Ticket #1308 (closed enhancement: fixed)
Don't set allow_weak_crypto
Reported by: | adehnert | Owned by: | |
---|---|---|---|
Priority: | normal | Milestone: | The Distant Future |
Component: | -- | Keywords: | |
Cc: | Fixed in version: | debathena-kerberos-config 1.20 | |
Upstream bug: |
Description (last modified by adehnert) (diff)
Once sufficient progress has been made on Debathena #529 to let users get away without using 1DES, Debathena should stop setting allow_weak_crypto in /etc/krb5.conf.
Status wiki
We believe that:
- On client machines, we can unset allow_weak_crypto once the users on the machine have strong keys and the servers they communicate have strong keys.
- On application servers, we can unset allow_weak_crypto once the users connecting have a vaguely recent kerberos and the server has a strong key. (If it accepts passwords, the users also need to have a strong key.)
- On the KDC, we don't care because it doesn't run Debathena.
Key rolling status:
- FIXED: We believe that the cert update process will roll keys, so all (active-ish) users should now have updated keys.
- FIXED: AFS servers now use a hack to use AES keys, plus mostly don't count because of krb5_allow_weak_crypto.html (see comment:3).
- FIXED: Except for AFS (above), Server Operations' keys have all be updated (see comment:4).
- FIXED: The PO servers (IMAP) have new keys
- FIXED: SIPB services are generally rolled (contacting the maintainers is probably reasonable for anything that isn't, but we think that's done)
- Presumably user outreach is required to get other application servers to roll their keys.
Change History
comment:2 follow-up: ↓ 3 Changed 12 years ago by ghudson
Perhaps this is implicit, but AFS is going to present a roadblock to "the servers they communicate [with] having strong keys" for a while yet.
comment:3 in reply to: ↑ 2 Changed 12 years ago by adehnert
Replying to ghudson:
Perhaps this is implicit, but AFS is going to present a roadblock to "the servers they communicate [with] having strong keys" for a while yet.
AFS doesn't count, because aklog already uses http://web.mit.edu/kerberos/krb5-latest/doc/appdev/refs/api/krb5_allow_weak_crypto.html.
comment:4 Changed 12 years ago by jweiss
I will note that Server Operations has updated all of its service keys with the exception of AFS keys (and by update, I mean explicitly making sure the current version of the key does not have a 1DES enctype.) I believe SIPB has effectively done this too, with the possible exception of host keytabs on workstation class machines. Looking at my credentials cache at the moment, besides AFS, the thing I see that still has a 1DES key is the old IMAP infrastructure (tho there may be other services that I don't use that are still in this state.) There are undoubtedly random users out there with host keytabs for their workstations that will also need addressing.

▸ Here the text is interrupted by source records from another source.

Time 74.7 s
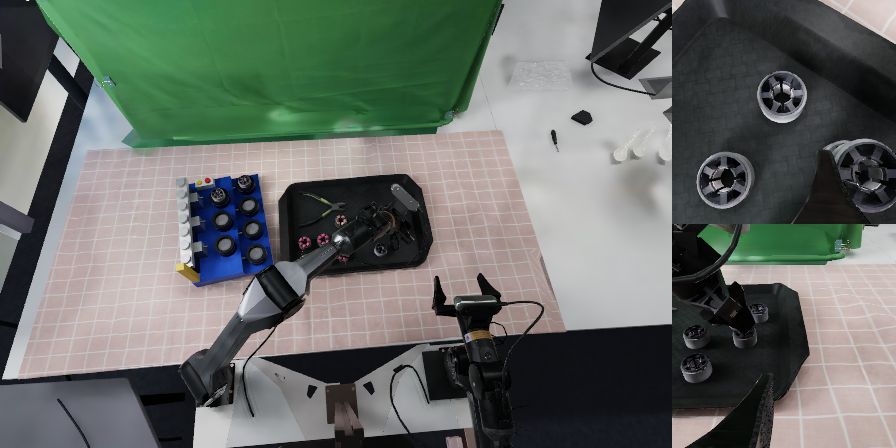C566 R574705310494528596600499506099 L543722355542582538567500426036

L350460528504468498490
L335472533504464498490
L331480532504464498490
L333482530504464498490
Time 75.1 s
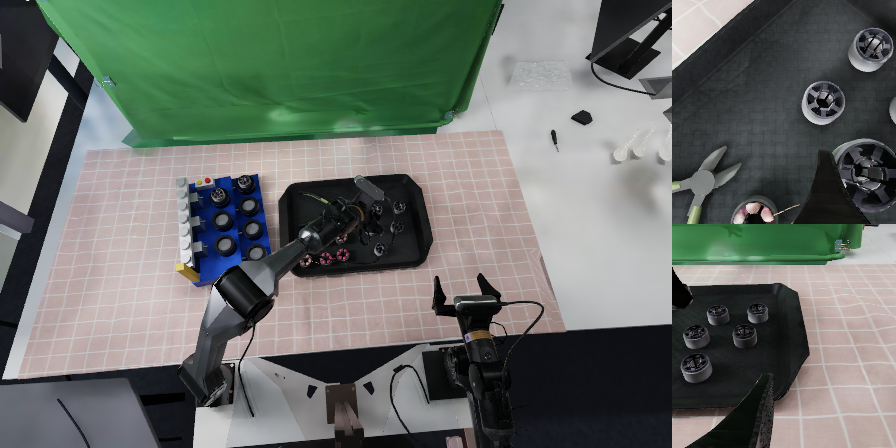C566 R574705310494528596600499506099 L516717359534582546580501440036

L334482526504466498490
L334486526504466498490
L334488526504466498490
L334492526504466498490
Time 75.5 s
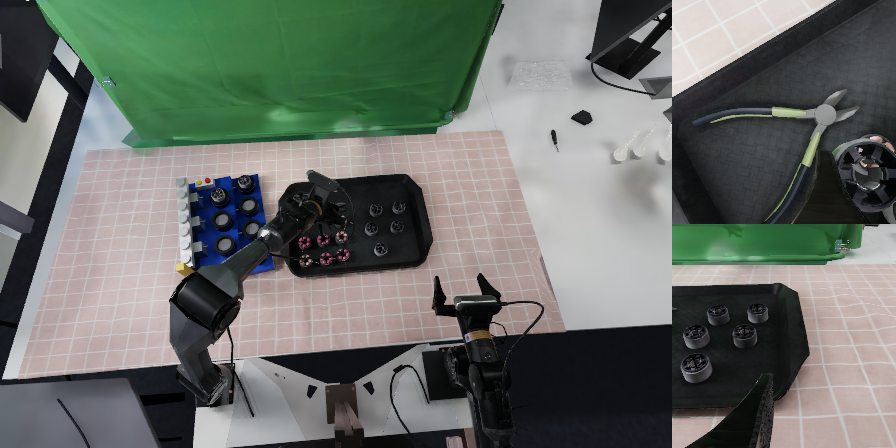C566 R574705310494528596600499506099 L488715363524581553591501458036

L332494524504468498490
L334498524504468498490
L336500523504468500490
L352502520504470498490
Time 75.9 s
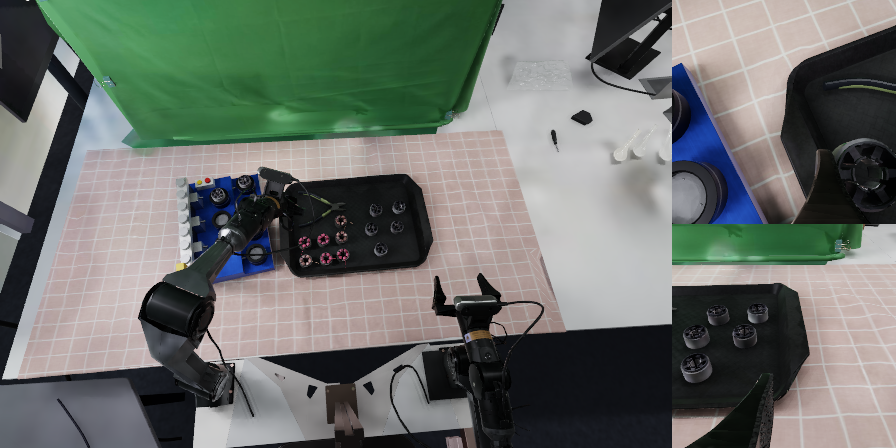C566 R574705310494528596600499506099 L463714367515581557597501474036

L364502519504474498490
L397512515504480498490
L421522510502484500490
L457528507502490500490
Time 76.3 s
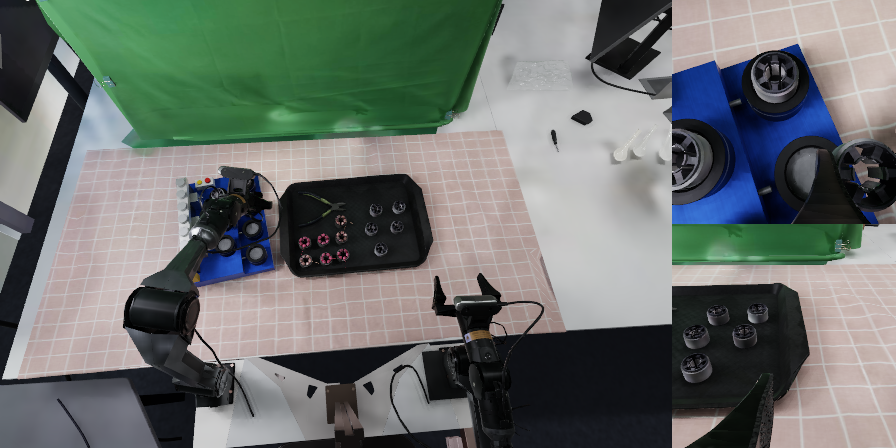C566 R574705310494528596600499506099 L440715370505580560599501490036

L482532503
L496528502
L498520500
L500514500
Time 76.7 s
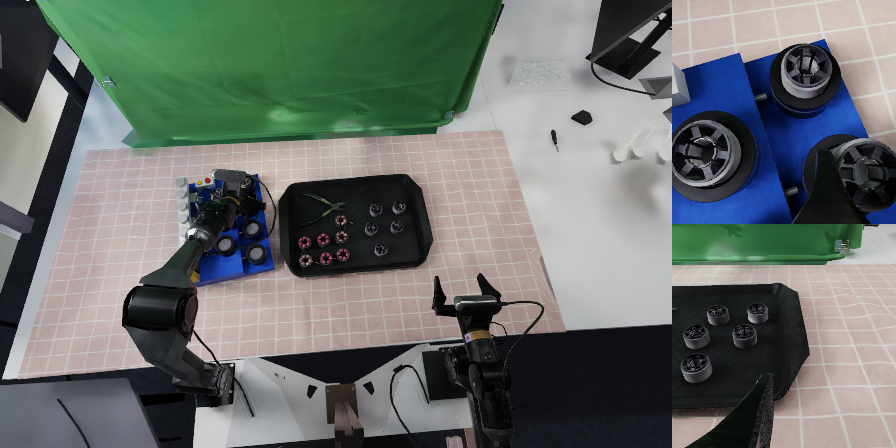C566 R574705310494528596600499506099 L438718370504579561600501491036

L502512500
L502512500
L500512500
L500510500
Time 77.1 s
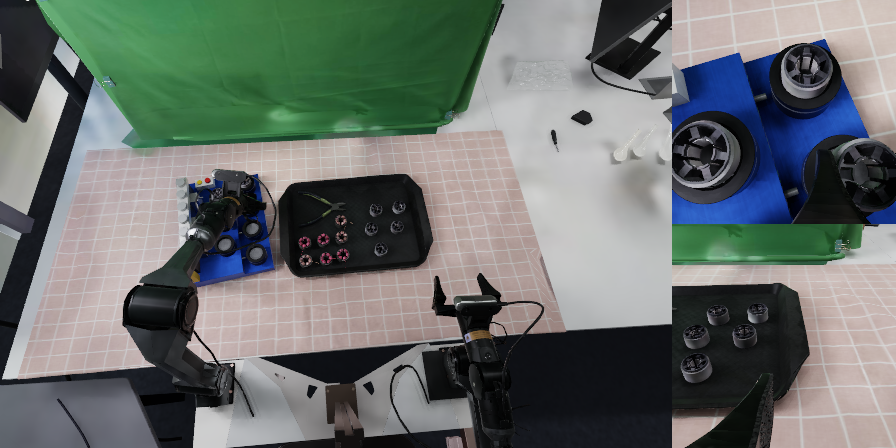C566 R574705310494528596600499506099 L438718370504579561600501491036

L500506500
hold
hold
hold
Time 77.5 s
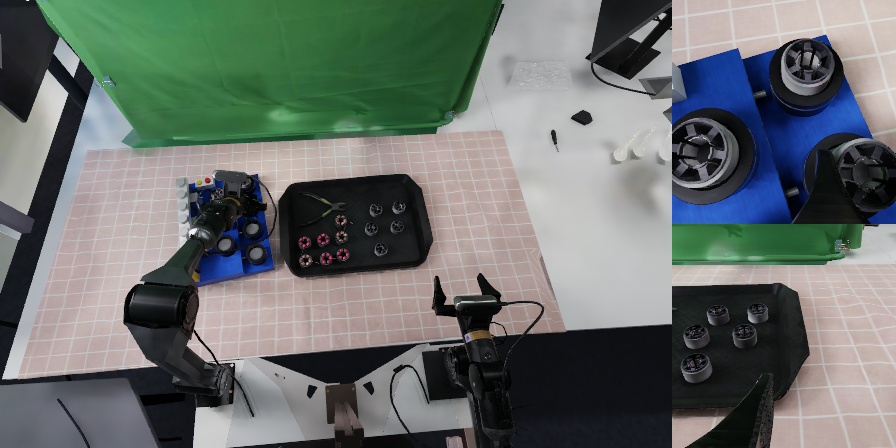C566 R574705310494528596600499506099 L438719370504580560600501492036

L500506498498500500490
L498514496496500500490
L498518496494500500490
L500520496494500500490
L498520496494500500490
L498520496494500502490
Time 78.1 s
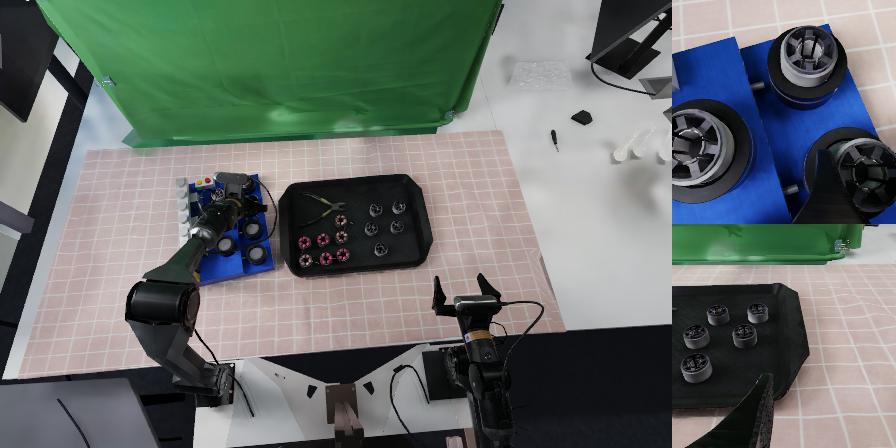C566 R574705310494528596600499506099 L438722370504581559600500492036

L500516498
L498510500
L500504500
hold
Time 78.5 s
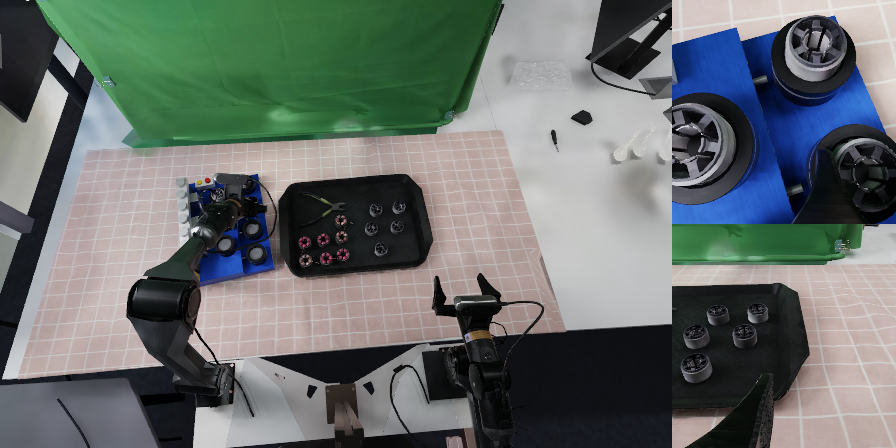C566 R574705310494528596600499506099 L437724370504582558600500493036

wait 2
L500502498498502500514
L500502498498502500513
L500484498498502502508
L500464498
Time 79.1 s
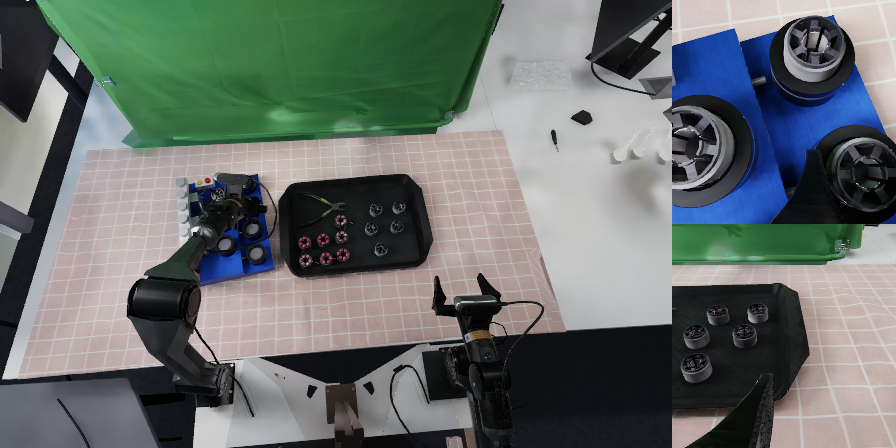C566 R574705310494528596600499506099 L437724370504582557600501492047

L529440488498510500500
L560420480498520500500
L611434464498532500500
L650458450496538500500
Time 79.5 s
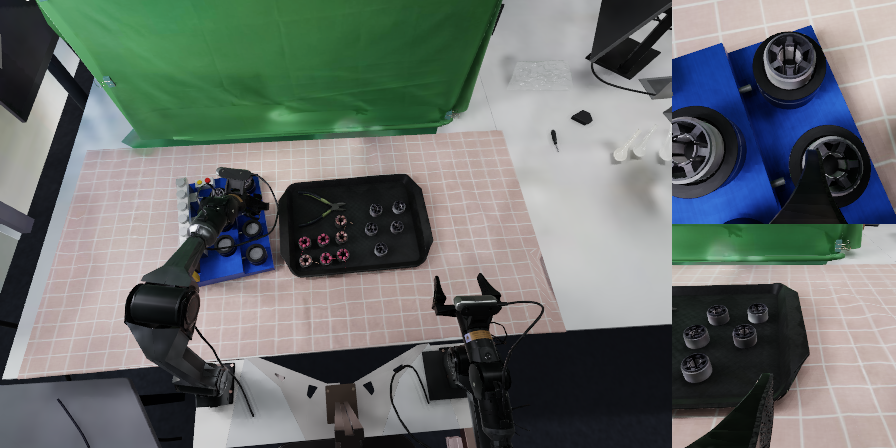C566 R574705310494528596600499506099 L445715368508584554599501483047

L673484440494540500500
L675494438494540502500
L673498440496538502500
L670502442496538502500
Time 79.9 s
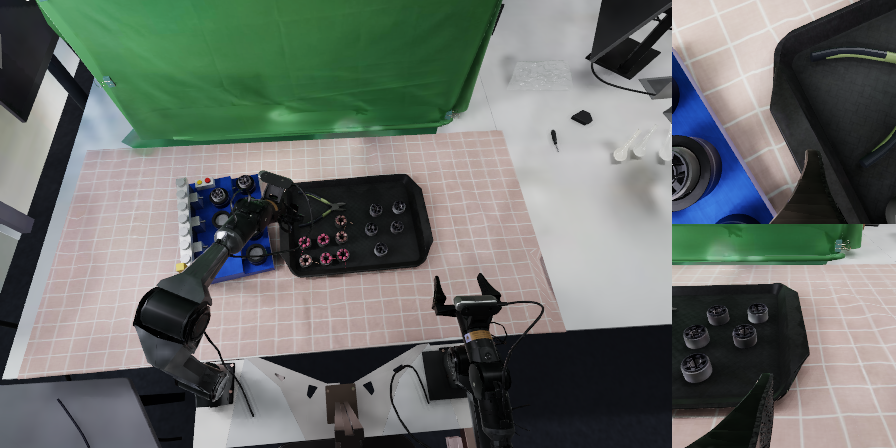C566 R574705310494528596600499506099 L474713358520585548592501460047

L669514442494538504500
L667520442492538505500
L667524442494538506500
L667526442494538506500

comment:8 Changed 11 years ago by adehnert
- Description modified (diff)
I think everything may now be ready for unsetting allow_weak_crypto. Can we do so now?
comment:10 Changed 10 years ago by kaduk
- Status changed from review to committed
committed 44eb26c20afbdde30fca7718948a8abc608d0824 (Unset allow_weak_crypto) to master
comment:11 Changed 10 years ago by bbaren
Hurrah!
comment:13 Changed 8 years ago by andersk
- Status changed from development to proposed
- Fixed in version set to debathena-kerberos-config 1.20
comment:14 Changed 8 years ago by andersk
- Status changed from proposed to closed
- Resolution set to fixed
We believe that:
We believe that the cert update process will roll keys, so all (active-ish) users should have updated keys by ~September even without any additional work. Presumably user outreach is required to get the application servers to roll their keys.
We also should talk with Mark or Garry or somebody similarly relevant about doing this, migration plans, etc. before disabling allow_weak_crypto.